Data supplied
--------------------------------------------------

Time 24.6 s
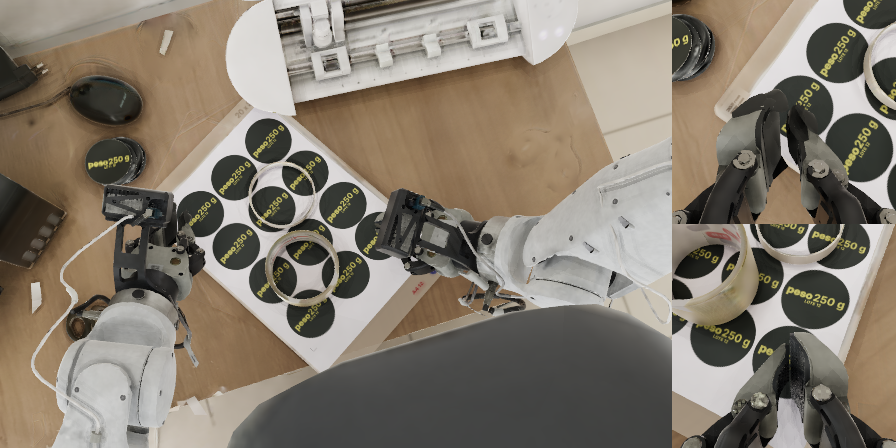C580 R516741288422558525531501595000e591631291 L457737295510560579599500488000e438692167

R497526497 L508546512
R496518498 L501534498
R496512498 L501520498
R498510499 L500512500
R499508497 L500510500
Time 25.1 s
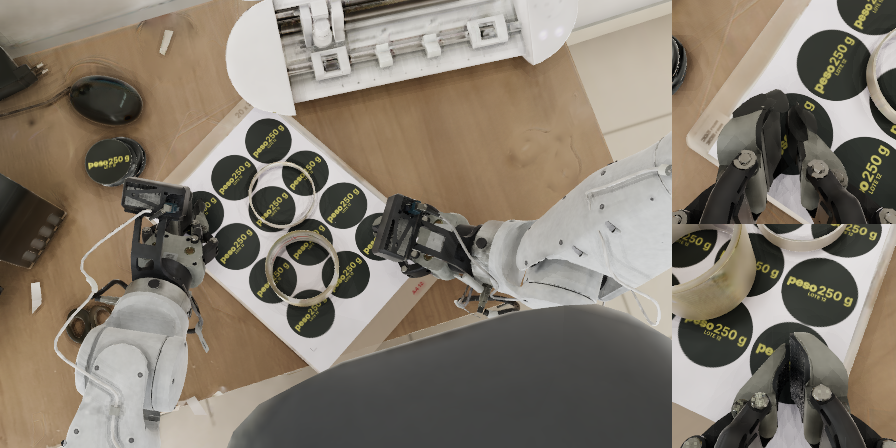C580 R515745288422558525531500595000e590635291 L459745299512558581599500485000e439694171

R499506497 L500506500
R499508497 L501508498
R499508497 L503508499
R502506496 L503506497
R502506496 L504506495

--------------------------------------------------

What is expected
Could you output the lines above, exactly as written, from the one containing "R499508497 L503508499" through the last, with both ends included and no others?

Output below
R499508497 L503508499
R502506496 L503506497
R502506496 L504506495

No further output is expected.